You can view sysctl values, and change those values that can be changed, with the sysctl(8) program. Throughout this book, I'll be mentioning sysctl values and how they affect system behavior. You should have a good general understanding of what sysctls are before changing them, however.
Sysctl Values
Sysctls are arranged in a Management Information Base, or MIB, tree. An MIB tree organizes information into categories and then divides each category into sub-categories. For example, the main categories in the OpenBSD sysctl MIB tree include categories such as kern (kernel), vm (virtual memory), net (networking), and so on. The net category includes sub-categories such as inet (IPv4 networking) and inet6 (IPv6 networking). The inet category includes subbranches for TCP and UDP, and so on. Each "last" category includes a variety of individual values that can be read or, possibly, tweaked. So, a typical single MIB might be something like this.
net.inet.tcp.rfc1323
This MIB is part of the network stack. It represents the IPv4 section of the network stack and specifically the TCP section. It represents support for RFC1323, or a certain type of TCP extensions. How do I know this? Well, understanding these off the top of your head requires a certain amount of UNIX and/ or networking experience. OpenBSD expects that you'll be able to figure out the meaning of some sysctl values, such as this one, by reading them. Others are much more obtuse, but are well documented in man pages.

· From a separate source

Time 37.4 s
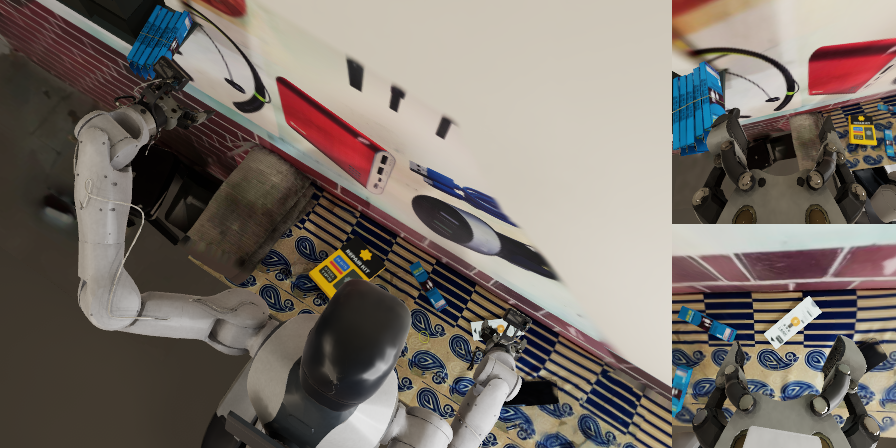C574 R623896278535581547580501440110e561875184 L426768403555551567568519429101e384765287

So, if you want to explore sysctls, the next step is to get a list of them from your computer.
Viewing Available Sysctls
Before trying to change any sysctl options, take a look at the sysctls available on your system. The sysctls in a kernel depend on that kernel's configuration. We're going to assume here that you're using the GENERIC kernel shipped with your release of OpenBSD. You don't need to be root to view sysctls.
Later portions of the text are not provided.